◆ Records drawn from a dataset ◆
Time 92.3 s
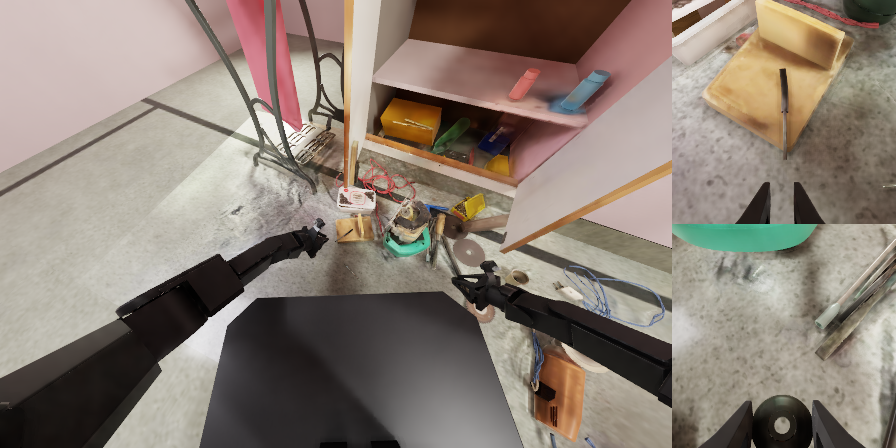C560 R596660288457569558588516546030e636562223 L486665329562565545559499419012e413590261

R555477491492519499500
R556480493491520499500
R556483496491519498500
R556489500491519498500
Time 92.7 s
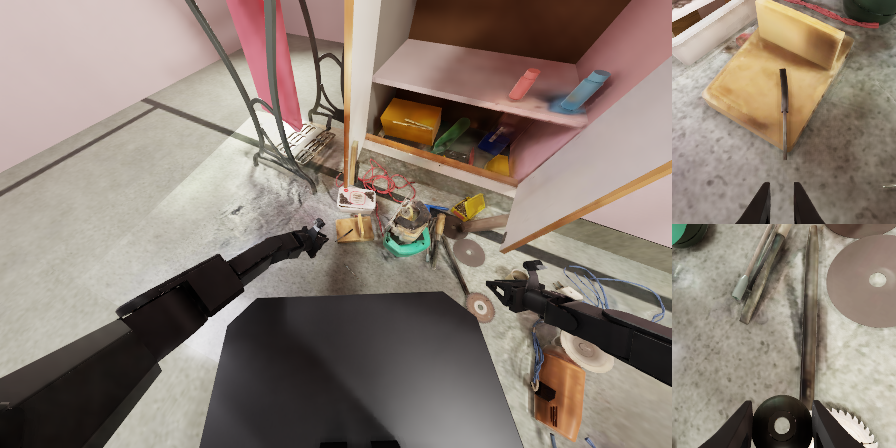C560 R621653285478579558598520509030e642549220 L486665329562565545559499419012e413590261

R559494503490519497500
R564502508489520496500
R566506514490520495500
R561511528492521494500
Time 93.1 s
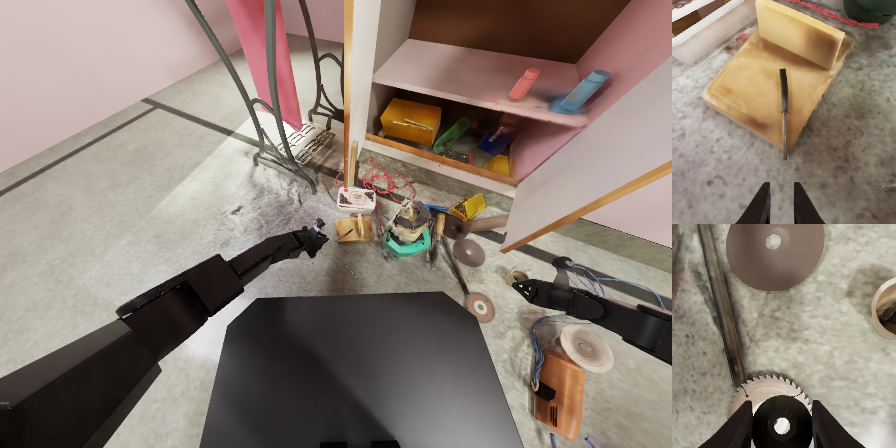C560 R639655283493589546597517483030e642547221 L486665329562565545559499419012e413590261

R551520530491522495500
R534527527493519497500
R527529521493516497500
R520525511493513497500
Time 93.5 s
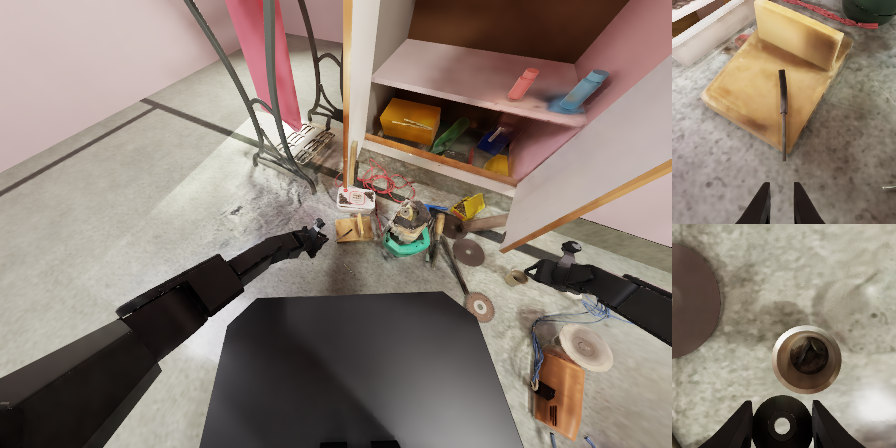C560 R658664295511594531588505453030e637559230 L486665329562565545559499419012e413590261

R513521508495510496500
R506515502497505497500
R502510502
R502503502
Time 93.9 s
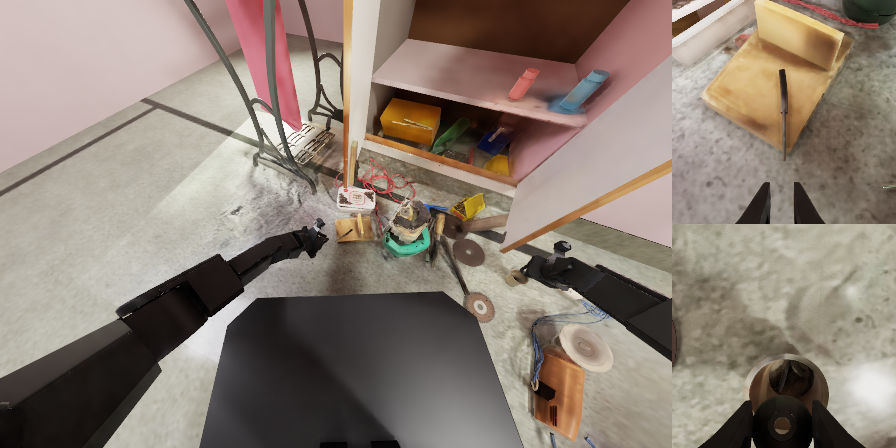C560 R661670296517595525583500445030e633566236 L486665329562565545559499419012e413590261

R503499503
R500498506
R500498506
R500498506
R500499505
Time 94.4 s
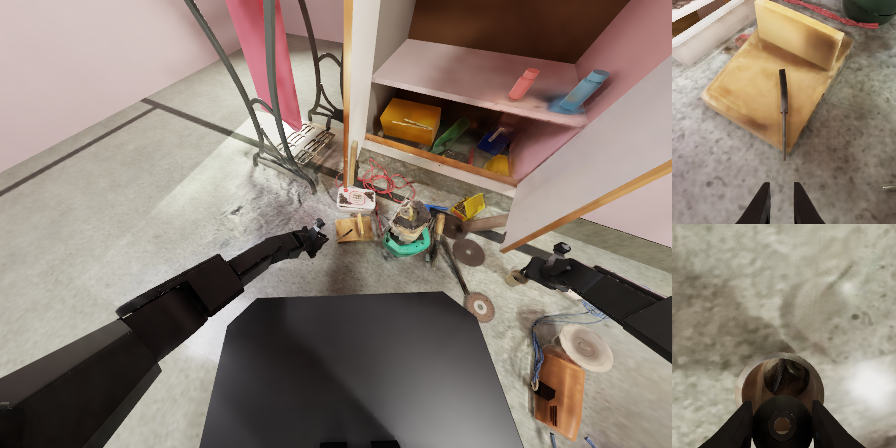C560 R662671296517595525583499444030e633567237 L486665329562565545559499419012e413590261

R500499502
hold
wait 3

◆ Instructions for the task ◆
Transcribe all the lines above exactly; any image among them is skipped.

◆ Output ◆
Time 92.3 s
C560 R596660288457569558588516546030e636562223 L486665329562565545559499419012e413590261

R555477491492519499500
R556480493491520499500
R556483496491519498500
R556489500491519498500
Time 92.7 s
C560 R621653285478579558598520509030e642549220 L486665329562565545559499419012e413590261

R559494503490519497500
R564502508489520496500
R566506514490520495500
R561511528492521494500
Time 93.1 s
C560 R639655283493589546597517483030e642547221 L486665329562565545559499419012e413590261

R551520530491522495500
R534527527493519497500
R527529521493516497500
R520525511493513497500
Time 93.5 s
C560 R658664295511594531588505453030e637559230 L486665329562565545559499419012e413590261

R513521508495510496500
R506515502497505497500
R502510502
R502503502
Time 93.9 s
C560 R661670296517595525583500445030e633566236 L486665329562565545559499419012e413590261

R503499503
R500498506
R500498506
R500498506
R500499505
Time 94.4 s
C560 R662671296517595525583499444030e633567237 L486665329562565545559499419012e413590261

R500499502
hold
wait 3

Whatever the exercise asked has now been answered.